Normalmente, é pedido uma série de exames de acordo com o relato do paciente. O mais comum é o exame de sangue, para avaliar os parâmetros bioquímicos relacionados com o trato urinário (como creatina, ureia e ácido úrico), além da contagem de leucócitos (glóbulos brancos) para detectar uma infecção.

Exames de imagem, como ressonância magnética e ultrassonografias também podem ser solicitados.

Outros exames que podem ser solicitados são espermogramas (em caso de infertilidade); biópsia vesical, para detectar uma suspeita de câncer de bexiga; fluxometria, para avaliar o fluxo urinário; e uretrocistoscopia, um exame em que a uretra e a bexiga são visualizadas por um endoscópio para detectar inflamações, estreitamentos ou tumores.
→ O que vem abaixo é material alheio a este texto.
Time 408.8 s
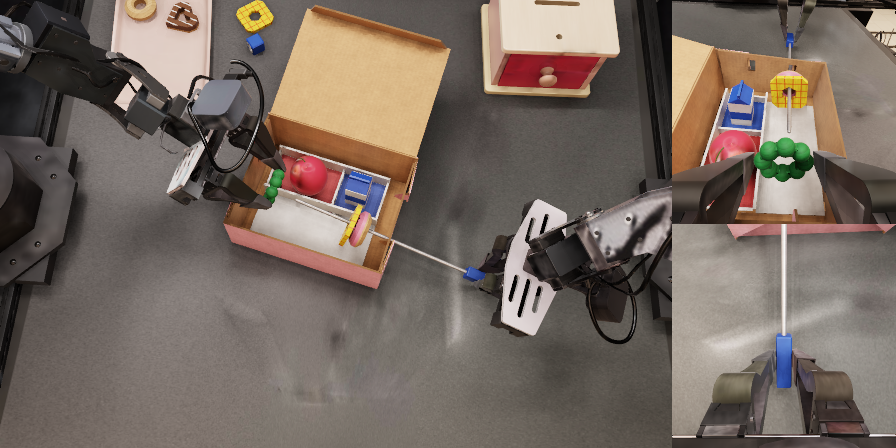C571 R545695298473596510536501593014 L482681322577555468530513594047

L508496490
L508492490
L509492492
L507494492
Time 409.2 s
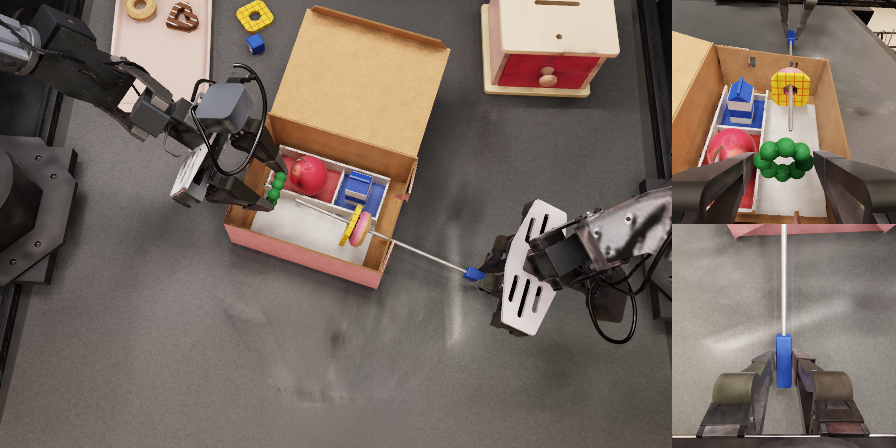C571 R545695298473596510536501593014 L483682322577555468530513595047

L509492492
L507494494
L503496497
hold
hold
Em caso de câncer de próstata, um exame muito útil para identificar a doença é um marcador tumoral chamado PSA, detectado no exame de sangue.
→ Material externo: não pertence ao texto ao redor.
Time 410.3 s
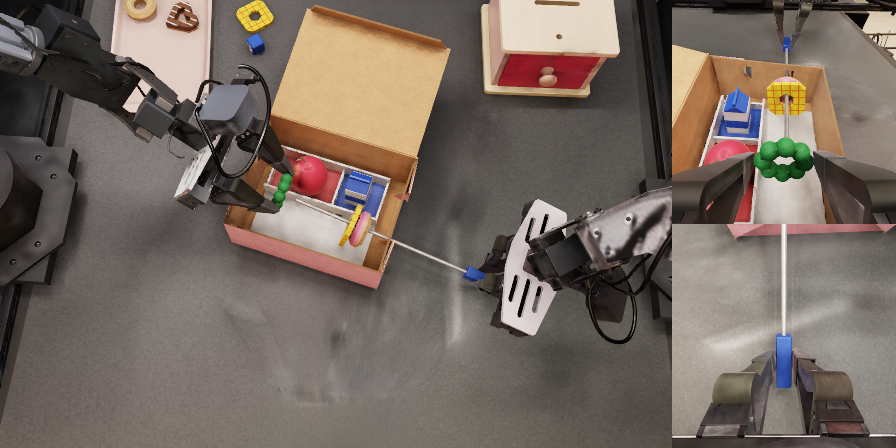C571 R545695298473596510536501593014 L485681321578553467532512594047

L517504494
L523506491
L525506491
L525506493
Como são variadas as doenças ligadas ao sistema urinário, muitos tratamentos podem ser prescritos de acordo com o relato de cada paciente. Entre as opções, estão medicamentos, cirurgias, quimioterapia e radioterapia, entre outros.

Cuidados

Alguns cuidados para evitar infecções são importantes, como beber pelo menos dois litros de água por dia, para estimular a produção de urina, e evitar ficar muito tempo sem esvaziar a bexiga.

É necessário manter a higiene local da forma correta para reduzir as chances de contaminação. Em mulheres, é necessário ter cuidados e higiene após a evacuação e a relação sexual.

Roupas íntimas de material sintético podem facilitar a proliferação de bactérias e deixar o local úmido. Tenha sempre preferência por tecidos de algodão que ajudam a manter o local seco e, assim, menos favorável a infecções.